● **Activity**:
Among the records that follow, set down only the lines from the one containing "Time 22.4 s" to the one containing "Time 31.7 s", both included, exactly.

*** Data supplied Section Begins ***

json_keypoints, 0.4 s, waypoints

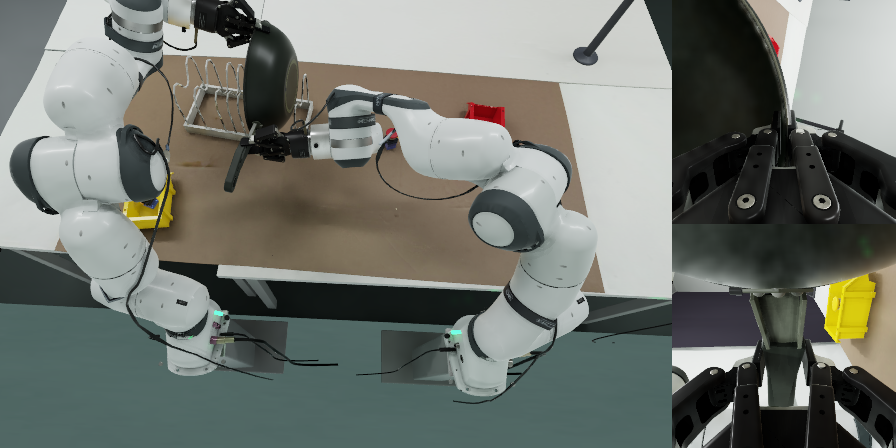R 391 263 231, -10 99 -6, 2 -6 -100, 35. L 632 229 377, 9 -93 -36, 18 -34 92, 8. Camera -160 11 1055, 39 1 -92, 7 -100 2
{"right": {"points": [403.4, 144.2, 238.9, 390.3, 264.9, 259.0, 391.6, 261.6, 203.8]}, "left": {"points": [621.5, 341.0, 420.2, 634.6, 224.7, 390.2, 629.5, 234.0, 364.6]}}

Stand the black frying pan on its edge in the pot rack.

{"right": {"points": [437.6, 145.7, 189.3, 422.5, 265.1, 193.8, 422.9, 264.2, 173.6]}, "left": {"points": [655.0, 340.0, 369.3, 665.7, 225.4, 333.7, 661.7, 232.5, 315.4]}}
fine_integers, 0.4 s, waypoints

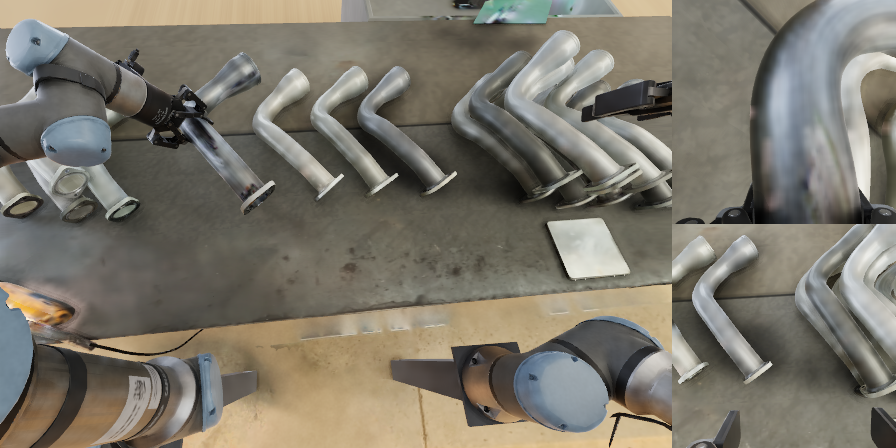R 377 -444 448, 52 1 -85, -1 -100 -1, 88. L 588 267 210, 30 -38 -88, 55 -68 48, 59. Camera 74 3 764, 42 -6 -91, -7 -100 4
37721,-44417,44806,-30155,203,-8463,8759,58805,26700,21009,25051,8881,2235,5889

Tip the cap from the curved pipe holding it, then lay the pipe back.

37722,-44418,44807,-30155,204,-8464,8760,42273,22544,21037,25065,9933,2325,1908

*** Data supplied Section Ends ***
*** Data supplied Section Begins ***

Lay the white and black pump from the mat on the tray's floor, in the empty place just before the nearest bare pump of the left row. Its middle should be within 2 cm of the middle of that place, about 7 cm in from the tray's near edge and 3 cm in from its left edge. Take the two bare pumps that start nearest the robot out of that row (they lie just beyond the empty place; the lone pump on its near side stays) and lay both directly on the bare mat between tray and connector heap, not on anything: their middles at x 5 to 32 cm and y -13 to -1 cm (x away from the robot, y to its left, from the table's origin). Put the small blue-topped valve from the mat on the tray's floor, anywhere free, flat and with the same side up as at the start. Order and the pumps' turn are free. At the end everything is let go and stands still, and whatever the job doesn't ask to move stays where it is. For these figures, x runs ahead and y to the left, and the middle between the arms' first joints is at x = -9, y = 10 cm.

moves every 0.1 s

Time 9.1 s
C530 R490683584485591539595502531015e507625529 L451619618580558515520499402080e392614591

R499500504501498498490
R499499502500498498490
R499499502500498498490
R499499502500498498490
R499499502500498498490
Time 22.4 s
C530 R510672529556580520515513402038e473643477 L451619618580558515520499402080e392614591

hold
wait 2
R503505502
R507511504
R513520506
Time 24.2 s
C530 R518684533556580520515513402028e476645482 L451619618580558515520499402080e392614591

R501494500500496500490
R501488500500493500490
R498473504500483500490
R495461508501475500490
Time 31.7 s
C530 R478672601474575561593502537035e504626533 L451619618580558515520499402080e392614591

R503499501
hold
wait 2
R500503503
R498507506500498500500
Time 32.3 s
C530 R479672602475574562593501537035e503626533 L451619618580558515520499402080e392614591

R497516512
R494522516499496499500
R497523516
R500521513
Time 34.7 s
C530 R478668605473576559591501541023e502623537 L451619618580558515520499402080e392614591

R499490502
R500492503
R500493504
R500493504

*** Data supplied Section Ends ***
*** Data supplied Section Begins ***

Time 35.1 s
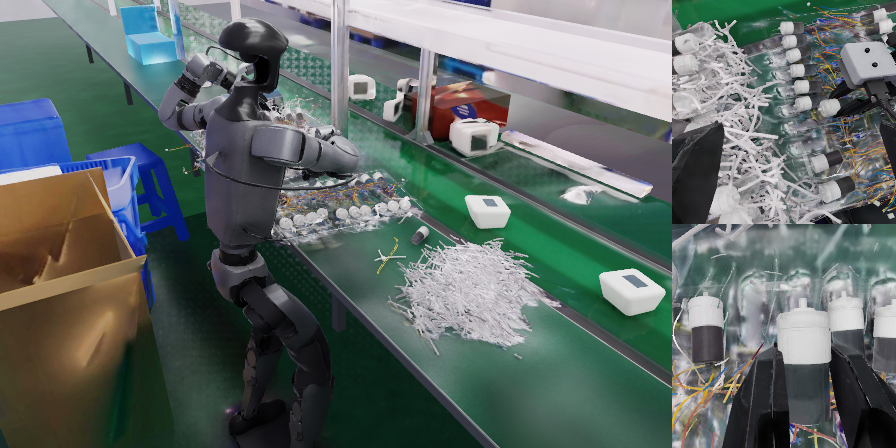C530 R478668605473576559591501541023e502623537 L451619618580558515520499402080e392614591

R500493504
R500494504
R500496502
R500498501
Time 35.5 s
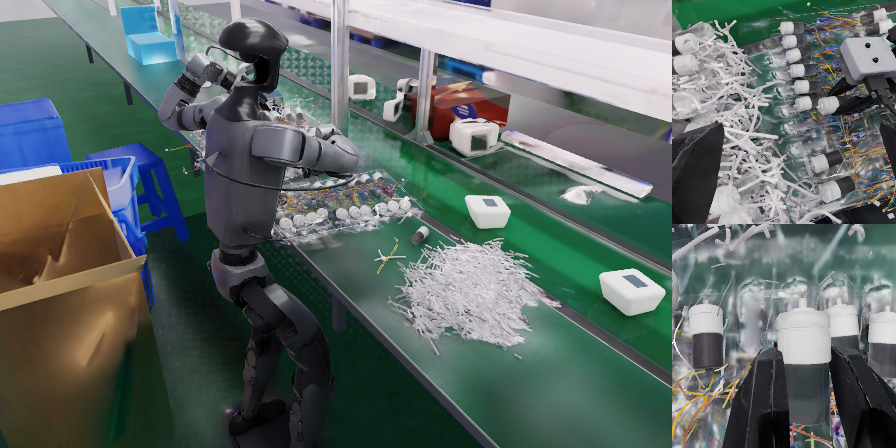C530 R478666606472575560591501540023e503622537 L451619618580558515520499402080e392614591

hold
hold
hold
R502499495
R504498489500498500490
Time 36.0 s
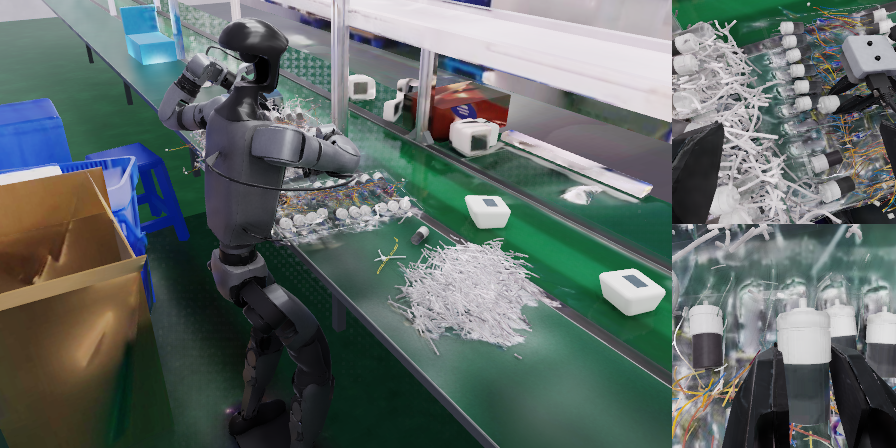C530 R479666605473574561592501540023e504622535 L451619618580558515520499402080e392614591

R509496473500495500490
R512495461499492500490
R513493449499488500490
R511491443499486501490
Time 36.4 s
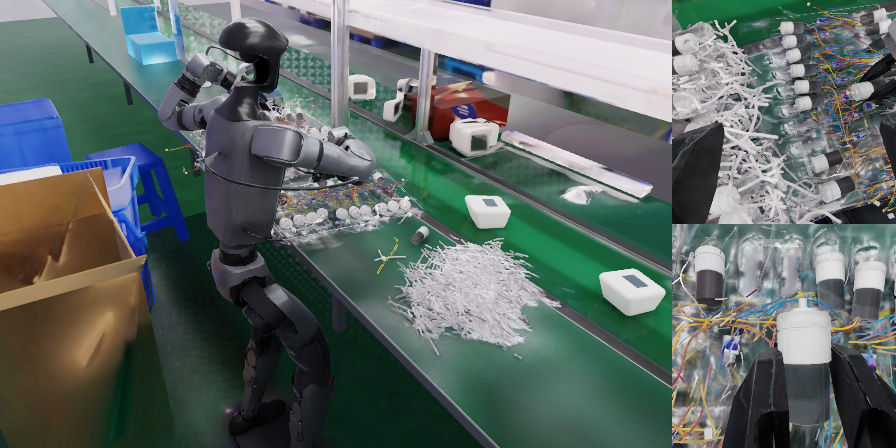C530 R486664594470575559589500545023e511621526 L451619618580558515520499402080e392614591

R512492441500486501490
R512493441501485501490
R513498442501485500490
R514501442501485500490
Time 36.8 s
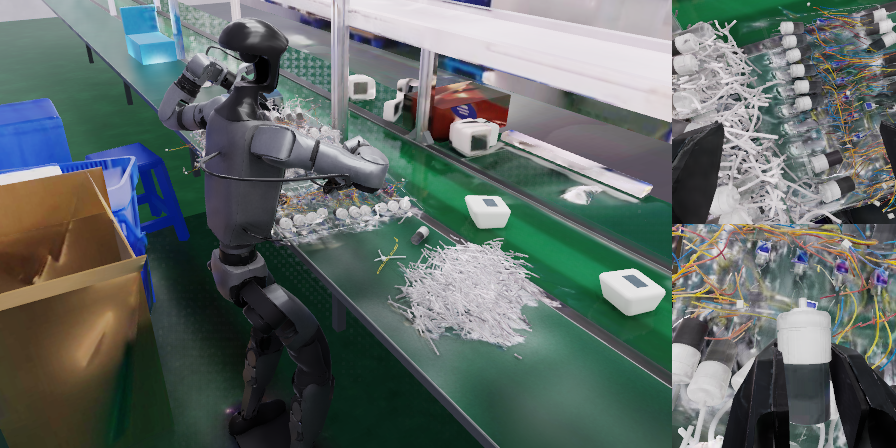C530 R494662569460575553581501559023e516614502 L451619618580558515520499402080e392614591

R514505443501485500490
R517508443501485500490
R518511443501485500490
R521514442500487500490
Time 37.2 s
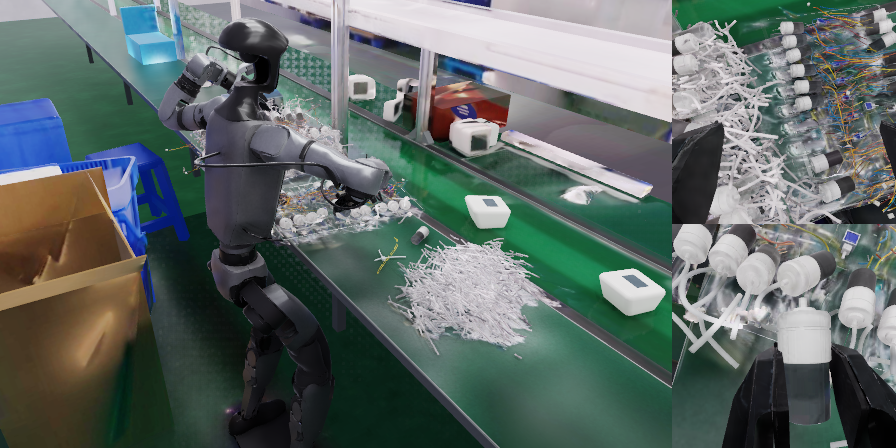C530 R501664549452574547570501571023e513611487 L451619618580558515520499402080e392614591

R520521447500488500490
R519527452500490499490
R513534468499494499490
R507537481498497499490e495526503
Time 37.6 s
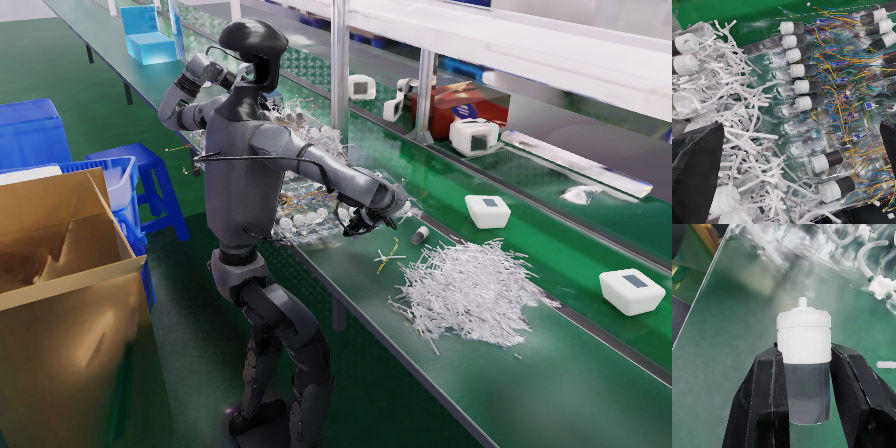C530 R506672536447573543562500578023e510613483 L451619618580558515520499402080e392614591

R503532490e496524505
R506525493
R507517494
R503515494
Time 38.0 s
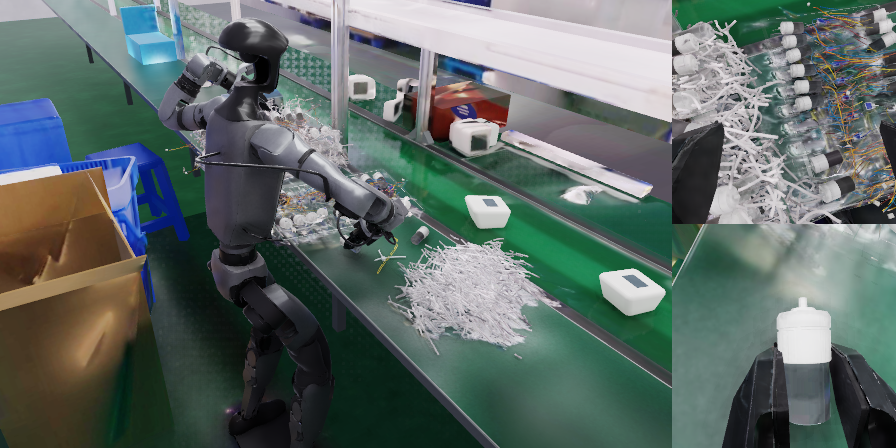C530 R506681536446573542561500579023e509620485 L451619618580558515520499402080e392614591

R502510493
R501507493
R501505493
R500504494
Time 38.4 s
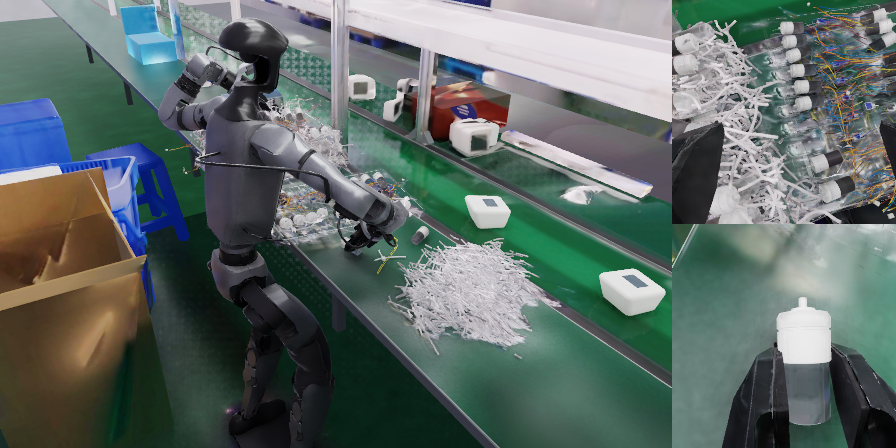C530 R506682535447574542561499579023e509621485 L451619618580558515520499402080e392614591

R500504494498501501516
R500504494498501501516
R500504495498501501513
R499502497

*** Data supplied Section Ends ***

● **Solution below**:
Time 22.4 s
C530 R510672529556580520515513402038e473643477 L451619618580558515520499402080e392614591

hold
wait 2
R503505502
R507511504
R513520506
Time 24.2 s
C530 R518684533556580520515513402028e476645482 L451619618580558515520499402080e392614591

R501494500500496500490
R501488500500493500490
R498473504500483500490
R495461508501475500490
Time 31.7 s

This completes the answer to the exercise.